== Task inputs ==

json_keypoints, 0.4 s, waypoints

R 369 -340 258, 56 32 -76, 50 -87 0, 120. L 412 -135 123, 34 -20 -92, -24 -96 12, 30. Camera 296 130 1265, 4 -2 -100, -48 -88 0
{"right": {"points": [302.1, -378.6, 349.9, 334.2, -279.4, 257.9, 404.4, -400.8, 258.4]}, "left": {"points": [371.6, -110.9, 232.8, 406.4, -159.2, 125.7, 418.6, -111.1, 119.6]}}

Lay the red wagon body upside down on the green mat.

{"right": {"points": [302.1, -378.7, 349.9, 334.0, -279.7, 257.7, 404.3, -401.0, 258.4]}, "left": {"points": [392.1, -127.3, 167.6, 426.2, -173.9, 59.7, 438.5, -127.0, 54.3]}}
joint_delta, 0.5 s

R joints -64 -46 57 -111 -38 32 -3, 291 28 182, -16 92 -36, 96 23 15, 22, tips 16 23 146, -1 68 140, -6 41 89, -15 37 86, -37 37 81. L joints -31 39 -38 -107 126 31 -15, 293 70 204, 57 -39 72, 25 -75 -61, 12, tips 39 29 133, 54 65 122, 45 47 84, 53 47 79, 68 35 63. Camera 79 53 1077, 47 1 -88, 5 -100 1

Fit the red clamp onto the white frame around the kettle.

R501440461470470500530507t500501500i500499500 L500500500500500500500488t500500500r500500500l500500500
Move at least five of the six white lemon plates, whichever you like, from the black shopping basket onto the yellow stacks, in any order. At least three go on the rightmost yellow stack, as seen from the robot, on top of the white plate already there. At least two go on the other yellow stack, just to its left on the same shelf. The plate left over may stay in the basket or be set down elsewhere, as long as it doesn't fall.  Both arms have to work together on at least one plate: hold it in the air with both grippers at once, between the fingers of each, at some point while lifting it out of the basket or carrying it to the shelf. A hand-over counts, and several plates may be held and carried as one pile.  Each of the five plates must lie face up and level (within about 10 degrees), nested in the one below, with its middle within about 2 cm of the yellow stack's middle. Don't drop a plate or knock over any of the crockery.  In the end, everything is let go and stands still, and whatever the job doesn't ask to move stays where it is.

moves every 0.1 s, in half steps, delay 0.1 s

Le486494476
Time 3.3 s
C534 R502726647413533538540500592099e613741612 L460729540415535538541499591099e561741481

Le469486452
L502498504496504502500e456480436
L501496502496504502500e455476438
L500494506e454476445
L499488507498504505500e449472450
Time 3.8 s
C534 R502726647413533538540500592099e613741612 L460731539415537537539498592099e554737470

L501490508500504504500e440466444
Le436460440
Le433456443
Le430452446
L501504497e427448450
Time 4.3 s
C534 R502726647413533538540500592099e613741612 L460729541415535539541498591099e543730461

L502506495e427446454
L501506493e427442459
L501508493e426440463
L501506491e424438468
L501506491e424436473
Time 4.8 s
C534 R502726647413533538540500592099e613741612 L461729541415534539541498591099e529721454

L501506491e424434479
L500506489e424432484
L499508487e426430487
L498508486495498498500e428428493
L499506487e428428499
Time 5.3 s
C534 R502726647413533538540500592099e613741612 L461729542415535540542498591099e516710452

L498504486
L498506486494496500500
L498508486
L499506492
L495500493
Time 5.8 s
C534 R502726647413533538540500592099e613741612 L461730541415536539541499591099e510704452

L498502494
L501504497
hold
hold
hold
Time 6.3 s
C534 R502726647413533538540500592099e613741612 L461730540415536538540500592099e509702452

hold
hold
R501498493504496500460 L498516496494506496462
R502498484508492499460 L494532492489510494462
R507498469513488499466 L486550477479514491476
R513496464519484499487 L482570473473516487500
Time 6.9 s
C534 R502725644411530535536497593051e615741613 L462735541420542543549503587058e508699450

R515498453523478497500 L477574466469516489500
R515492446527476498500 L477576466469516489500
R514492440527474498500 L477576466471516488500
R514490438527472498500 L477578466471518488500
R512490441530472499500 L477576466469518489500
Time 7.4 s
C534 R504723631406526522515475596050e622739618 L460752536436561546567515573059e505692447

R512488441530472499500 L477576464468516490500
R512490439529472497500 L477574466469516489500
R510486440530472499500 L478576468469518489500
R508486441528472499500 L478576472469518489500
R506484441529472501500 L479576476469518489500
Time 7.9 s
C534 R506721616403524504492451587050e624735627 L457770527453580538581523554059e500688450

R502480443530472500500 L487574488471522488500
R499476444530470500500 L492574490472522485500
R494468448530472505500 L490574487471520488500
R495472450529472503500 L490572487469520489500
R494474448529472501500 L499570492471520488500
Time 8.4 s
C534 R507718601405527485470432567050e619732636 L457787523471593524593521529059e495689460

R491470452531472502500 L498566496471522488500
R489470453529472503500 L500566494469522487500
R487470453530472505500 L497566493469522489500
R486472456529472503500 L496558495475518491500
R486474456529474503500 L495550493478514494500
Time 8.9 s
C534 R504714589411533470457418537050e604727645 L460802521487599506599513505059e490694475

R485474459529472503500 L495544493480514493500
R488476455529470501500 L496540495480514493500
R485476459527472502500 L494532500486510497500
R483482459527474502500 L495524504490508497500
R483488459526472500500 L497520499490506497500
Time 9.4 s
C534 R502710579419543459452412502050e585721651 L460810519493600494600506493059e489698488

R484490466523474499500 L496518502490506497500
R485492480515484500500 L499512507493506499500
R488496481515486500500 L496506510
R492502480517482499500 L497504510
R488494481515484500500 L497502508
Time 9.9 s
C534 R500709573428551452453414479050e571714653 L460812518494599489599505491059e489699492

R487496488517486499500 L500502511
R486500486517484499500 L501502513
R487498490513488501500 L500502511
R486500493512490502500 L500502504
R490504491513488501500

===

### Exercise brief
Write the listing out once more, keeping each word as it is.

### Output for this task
json_keypoints, 0.4 s, waypoints

R 369 -340 258, 56 32 -76, 50 -87 0, 120. L 412 -135 123, 34 -20 -92, -24 -96 12, 30. Camera 296 130 1265, 4 -2 -100, -48 -88 0
{"right": {"points": [302.1, -378.6, 349.9, 334.2, -279.4, 257.9, 404.4, -400.8, 258.4]}, "left": {"points": [371.6, -110.9, 232.8, 406.4, -159.2, 125.7, 418.6, -111.1, 119.6]}}

Lay the red wagon body upside down on the green mat.

{"right": {"points": [302.1, -378.7, 349.9, 334.0, -279.7, 257.7, 404.3, -401.0, 258.4]}, "left": {"points": [392.1, -127.3, 167.6, 426.2, -173.9, 59.7, 438.5, -127.0, 54.3]}}
joint_delta, 0.5 s

R joints -64 -46 57 -111 -38 32 -3, 291 28 182, -16 92 -36, 96 23 15, 22, tips 16 23 146, -1 68 140, -6 41 89, -15 37 86, -37 37 81. L joints -31 39 -38 -107 126 31 -15, 293 70 204, 57 -39 72, 25 -75 -61, 12, tips 39 29 133, 54 65 122, 45 47 84, 53 47 79, 68 35 63. Camera 79 53 1077, 47 1 -88, 5 -100 1

Fit the red clamp onto the white frame around the kettle.

R501440461470470500530507t500501500i500499500 L500500500500500500500488t500500500r500500500l500500500
Move at least five of the six white lemon plates, whichever you like, from the black shopping basket onto the yellow stacks, in any order. At least three go on the rightmost yellow stack, as seen from the robot, on top of the white plate already there. At least two go on the other yellow stack, just to its left on the same shelf. The plate left over may stay in the basket or be set down elsewhere, as long as it doesn't fall.  Both arms have to work together on at least one plate: hold it in the air with both grippers at once, between the fingers of each, at some point while lifting it out of the basket or carrying it to the shelf. A hand-over counts, and several plates may be held and carried as one pile.  Each of the five plates must lie face up and level (within about 10 degrees), nested in the one below, with its middle within about 2 cm of the yellow stack's middle. Don't drop a plate or knock over any of the crockery.  In the end, everything is let go and stands still, and whatever the job doesn't ask to move stays where it is.

moves every 0.1 s, in half steps, delay 0.1 s

Le486494476
Time 3.3 s
C534 R502726647413533538540500592099e613741612 L460729540415535538541499591099e561741481

Le469486452
L502498504496504502500e456480436
L501496502496504502500e455476438
L500494506e454476445
L499488507498504505500e449472450
Time 3.8 s
C534 R502726647413533538540500592099e613741612 L460731539415537537539498592099e554737470

L501490508500504504500e440466444
Le436460440
Le433456443
Le430452446
L501504497e427448450
Time 4.3 s
C534 R502726647413533538540500592099e613741612 L460729541415535539541498591099e543730461

L502506495e427446454
L501506493e427442459
L501508493e426440463
L501506491e424438468
L501506491e424436473
Time 4.8 s
C534 R502726647413533538540500592099e613741612 L461729541415534539541498591099e529721454

L501506491e424434479
L500506489e424432484
L499508487e426430487
L498508486495498498500e428428493
L499506487e428428499
Time 5.3 s
C534 R502726647413533538540500592099e613741612 L461729542415535540542498591099e516710452

L498504486
L498506486494496500500
L498508486
L499506492
L495500493
Time 5.8 s
C534 R502726647413533538540500592099e613741612 L461730541415536539541499591099e510704452

L498502494
L501504497
hold
hold
hold
Time 6.3 s
C534 R502726647413533538540500592099e613741612 L461730540415536538540500592099e509702452

hold
hold
R501498493504496500460 L498516496494506496462
R502498484508492499460 L494532492489510494462
R507498469513488499466 L486550477479514491476
R513496464519484499487 L482570473473516487500
Time 6.9 s
C534 R502725644411530535536497593051e615741613 L462735541420542543549503587058e508699450

R515498453523478497500 L477574466469516489500
R515492446527476498500 L477576466469516489500
R514492440527474498500 L477576466471516488500
R514490438527472498500 L477578466471518488500
R512490441530472499500 L477576466469518489500
Time 7.4 s
C534 R504723631406526522515475596050e622739618 L460752536436561546567515573059e505692447

R512488441530472499500 L477576464468516490500
R512490439529472497500 L477574466469516489500
R510486440530472499500 L478576468469518489500
R508486441528472499500 L478576472469518489500
R506484441529472501500 L479576476469518489500
Time 7.9 s
C534 R506721616403524504492451587050e624735627 L457770527453580538581523554059e500688450

R502480443530472500500 L487574488471522488500
R499476444530470500500 L492574490472522485500
R494468448530472505500 L490574487471520488500
R495472450529472503500 L490572487469520489500
R494474448529472501500 L499570492471520488500
Time 8.4 s
C534 R507718601405527485470432567050e619732636 L457787523471593524593521529059e495689460

R491470452531472502500 L498566496471522488500
R489470453529472503500 L500566494469522487500
R487470453530472505500 L497566493469522489500
R486472456529472503500 L496558495475518491500
R486474456529474503500 L495550493478514494500
Time 8.9 s
C534 R504714589411533470457418537050e604727645 L460802521487599506599513505059e490694475

R485474459529472503500 L495544493480514493500
R488476455529470501500 L496540495480514493500
R485476459527472502500 L494532500486510497500
R483482459527474502500 L495524504490508497500
R483488459526472500500 L497520499490506497500
Time 9.4 s
C534 R502710579419543459452412502050e585721651 L460810519493600494600506493059e489698488

R484490466523474499500 L496518502490506497500
R485492480515484500500 L499512507493506499500
R488496481515486500500 L496506510
R492502480517482499500 L497504510
R488494481515484500500 L497502508
Time 9.9 s
C534 R500709573428551452453414479050e571714653 L460812518494599489599505491059e489699492

R487496488517486499500 L500502511
R486500486517484499500 L501502513
R487498490513488501500 L500502511
R486500493512490502500 L500502504
R490504491513488501500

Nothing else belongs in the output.